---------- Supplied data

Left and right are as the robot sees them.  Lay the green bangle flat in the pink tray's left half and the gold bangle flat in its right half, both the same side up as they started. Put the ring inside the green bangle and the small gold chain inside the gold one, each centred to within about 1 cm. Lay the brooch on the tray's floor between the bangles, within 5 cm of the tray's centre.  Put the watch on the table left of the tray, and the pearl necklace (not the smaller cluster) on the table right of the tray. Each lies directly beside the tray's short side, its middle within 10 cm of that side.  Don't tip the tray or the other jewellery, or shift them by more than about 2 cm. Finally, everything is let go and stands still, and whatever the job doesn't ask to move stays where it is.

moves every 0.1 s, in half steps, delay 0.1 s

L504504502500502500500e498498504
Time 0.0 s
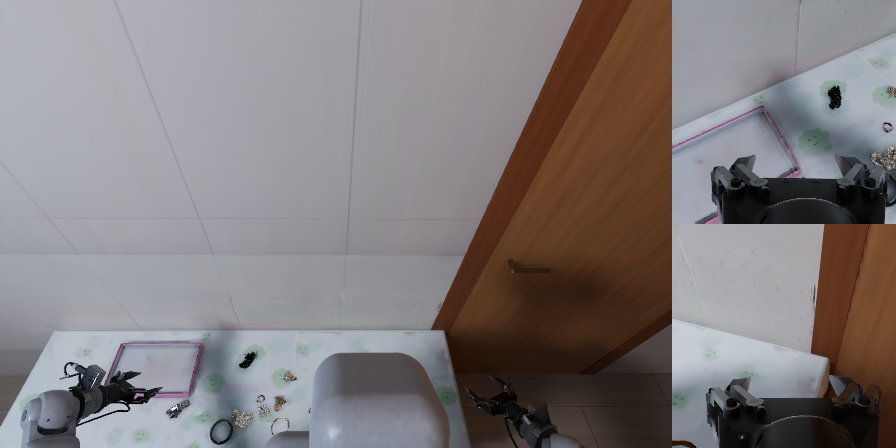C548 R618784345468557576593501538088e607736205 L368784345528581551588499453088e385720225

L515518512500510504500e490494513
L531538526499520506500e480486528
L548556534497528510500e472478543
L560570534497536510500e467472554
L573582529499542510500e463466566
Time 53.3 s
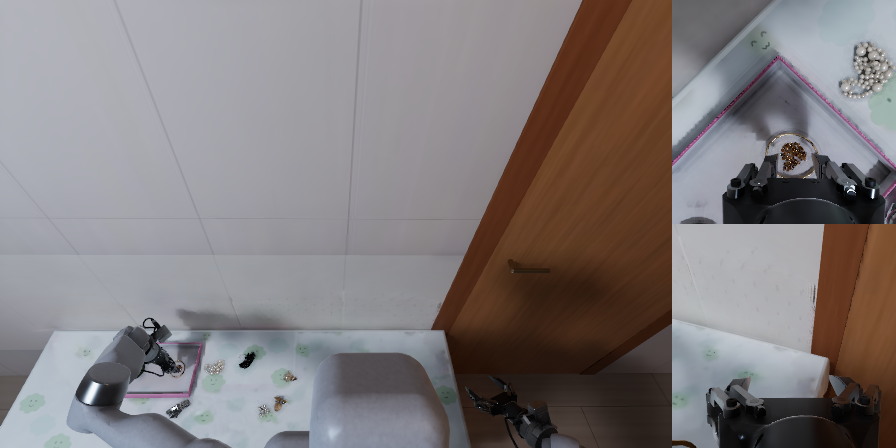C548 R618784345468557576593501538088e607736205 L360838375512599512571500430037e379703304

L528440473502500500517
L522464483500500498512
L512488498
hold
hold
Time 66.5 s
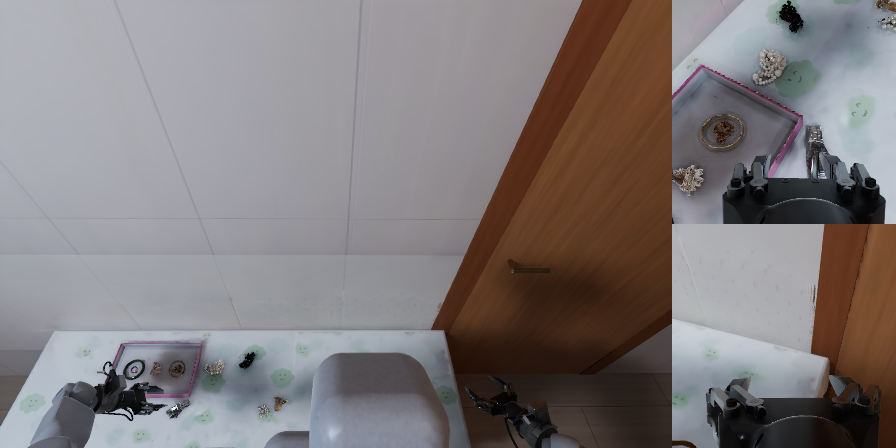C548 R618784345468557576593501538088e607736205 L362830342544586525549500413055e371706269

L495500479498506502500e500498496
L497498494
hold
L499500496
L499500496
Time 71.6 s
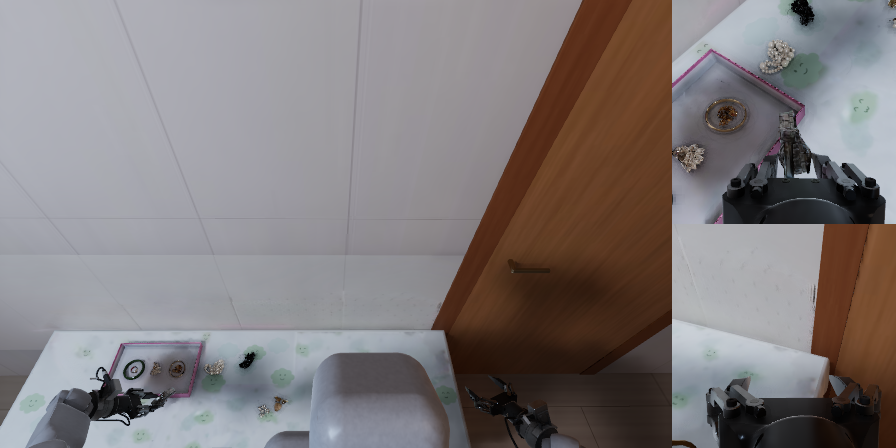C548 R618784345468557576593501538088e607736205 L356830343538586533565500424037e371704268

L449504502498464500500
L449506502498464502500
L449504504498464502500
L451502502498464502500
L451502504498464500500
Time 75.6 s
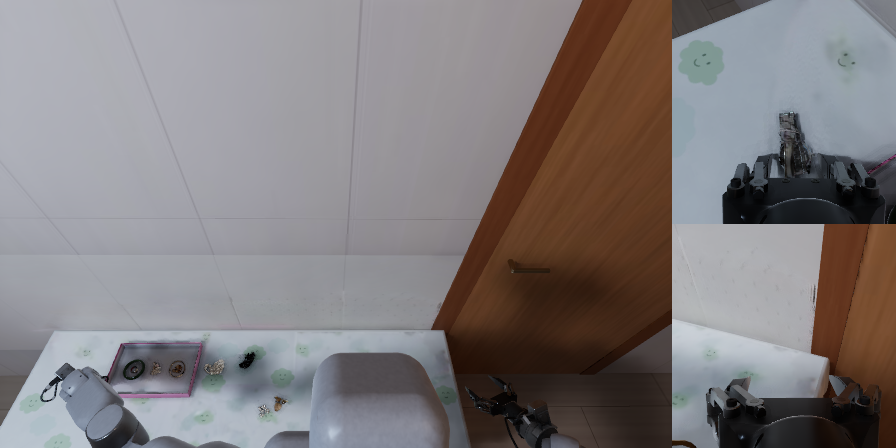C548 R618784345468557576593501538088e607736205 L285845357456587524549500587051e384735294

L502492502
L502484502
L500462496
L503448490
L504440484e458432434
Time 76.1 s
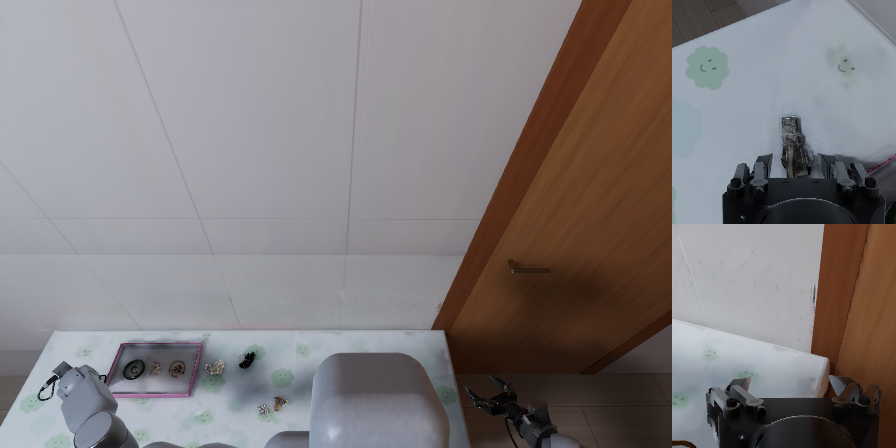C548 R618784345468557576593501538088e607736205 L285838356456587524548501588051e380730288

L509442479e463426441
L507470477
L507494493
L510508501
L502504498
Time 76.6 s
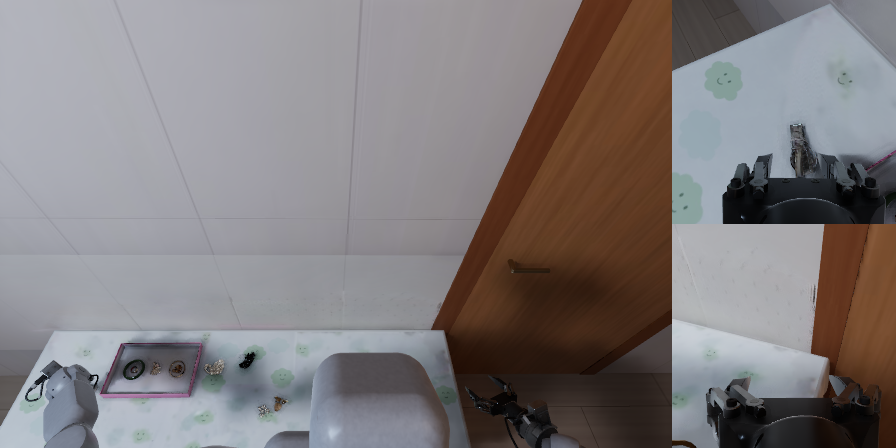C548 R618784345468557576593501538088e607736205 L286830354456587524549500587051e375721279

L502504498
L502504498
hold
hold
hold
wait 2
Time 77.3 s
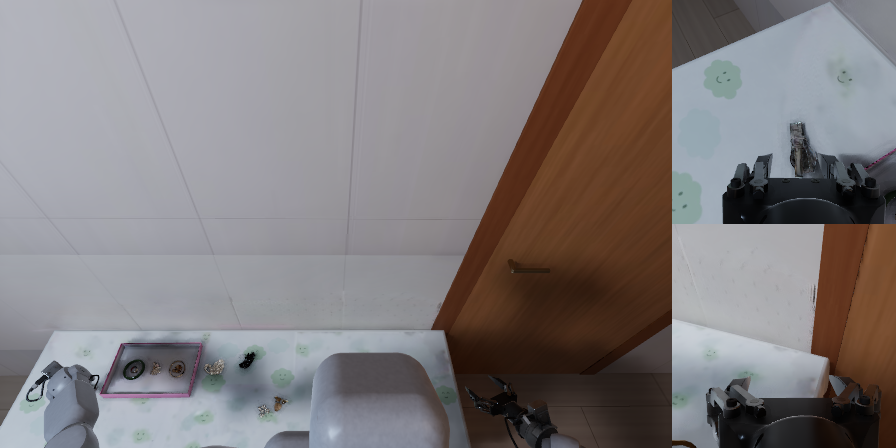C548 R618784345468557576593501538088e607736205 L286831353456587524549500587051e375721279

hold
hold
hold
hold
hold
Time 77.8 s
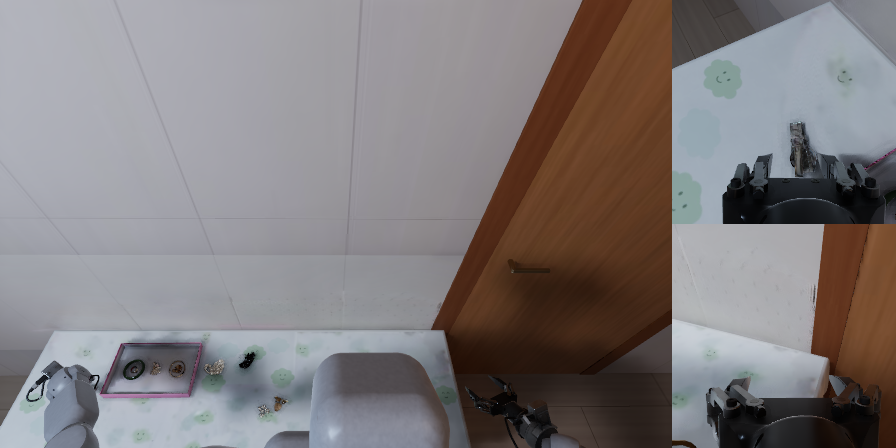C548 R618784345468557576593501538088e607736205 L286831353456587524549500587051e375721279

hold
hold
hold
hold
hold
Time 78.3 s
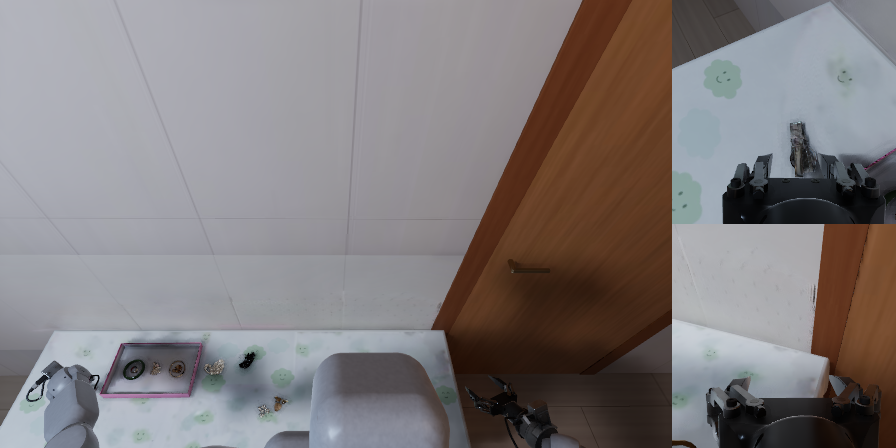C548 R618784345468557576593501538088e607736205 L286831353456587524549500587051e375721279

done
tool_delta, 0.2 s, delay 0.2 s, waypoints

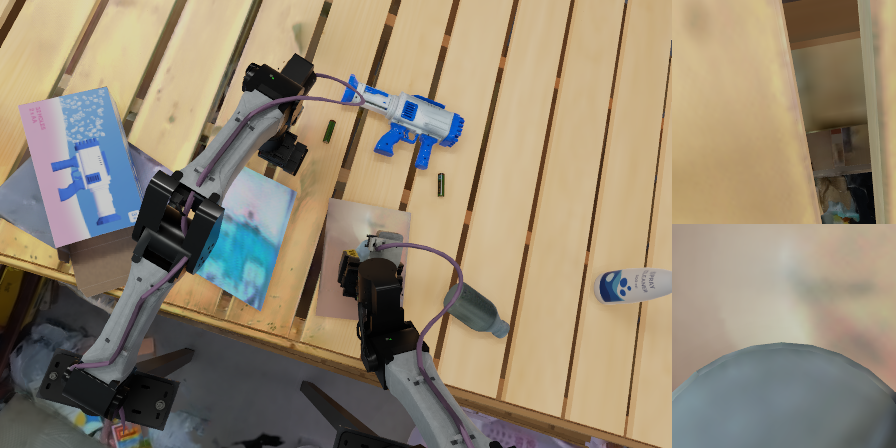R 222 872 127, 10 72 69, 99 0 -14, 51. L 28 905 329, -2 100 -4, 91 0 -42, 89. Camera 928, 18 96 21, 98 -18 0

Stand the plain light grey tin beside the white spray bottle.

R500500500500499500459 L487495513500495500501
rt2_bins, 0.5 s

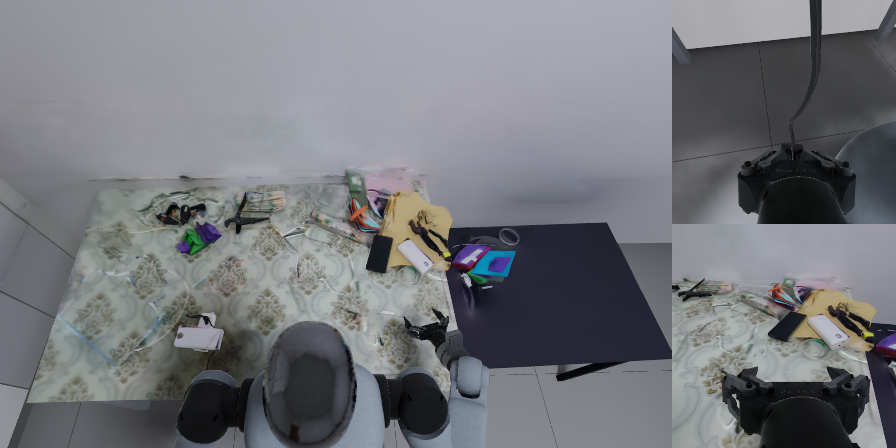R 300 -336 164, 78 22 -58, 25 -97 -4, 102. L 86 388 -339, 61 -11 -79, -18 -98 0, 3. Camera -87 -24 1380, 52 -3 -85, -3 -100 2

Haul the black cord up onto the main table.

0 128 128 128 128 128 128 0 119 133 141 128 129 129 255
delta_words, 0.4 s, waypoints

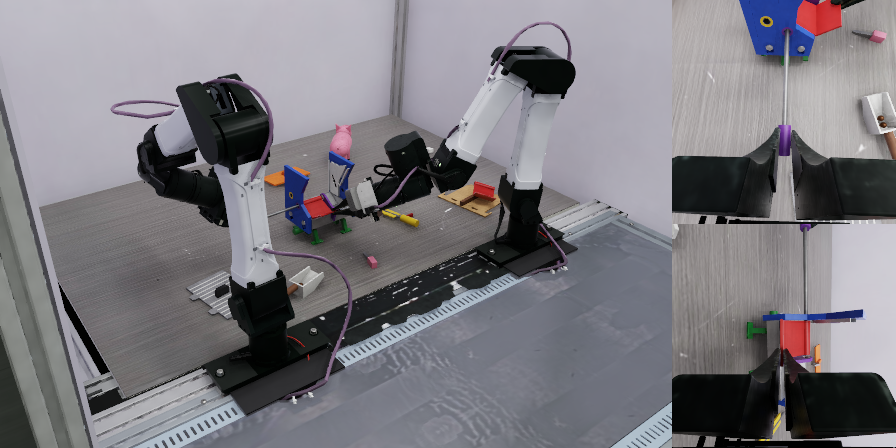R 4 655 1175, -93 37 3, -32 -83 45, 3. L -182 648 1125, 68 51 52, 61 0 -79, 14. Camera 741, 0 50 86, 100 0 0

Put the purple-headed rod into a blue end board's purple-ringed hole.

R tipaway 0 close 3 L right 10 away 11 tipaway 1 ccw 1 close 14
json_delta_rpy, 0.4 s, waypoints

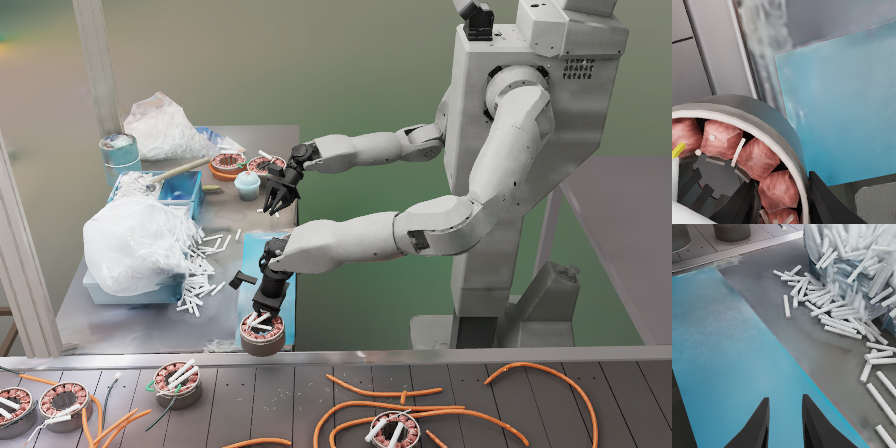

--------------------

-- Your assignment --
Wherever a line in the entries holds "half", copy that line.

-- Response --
Left and right are as the robot sees them.  Lay the green bangle flat in the pink tray's left half and the gold bangle flat in its right half, both the same side up as they started. Put the ring inside the green bangle and the small gold chain inside the gold one, each centred to within about 1 cm. Lay the brooch on the tray's floor between the bangles, within 5 cm of the tray's centre.  Put the watch on the table left of the tray, and the pearl necklace (not the smaller cluster) on the table right of the tray. Each lies directly beside the tray's short side, its middle within 10 cm of that side.  Don't tip the tray or the other jewellery, or shift them by more than about 2 cm. Finally, everything is let go and stands still, and whatever the job doesn't ask to move stays where it is.
moves every 0.1 s, in half steps, delay 0.1 s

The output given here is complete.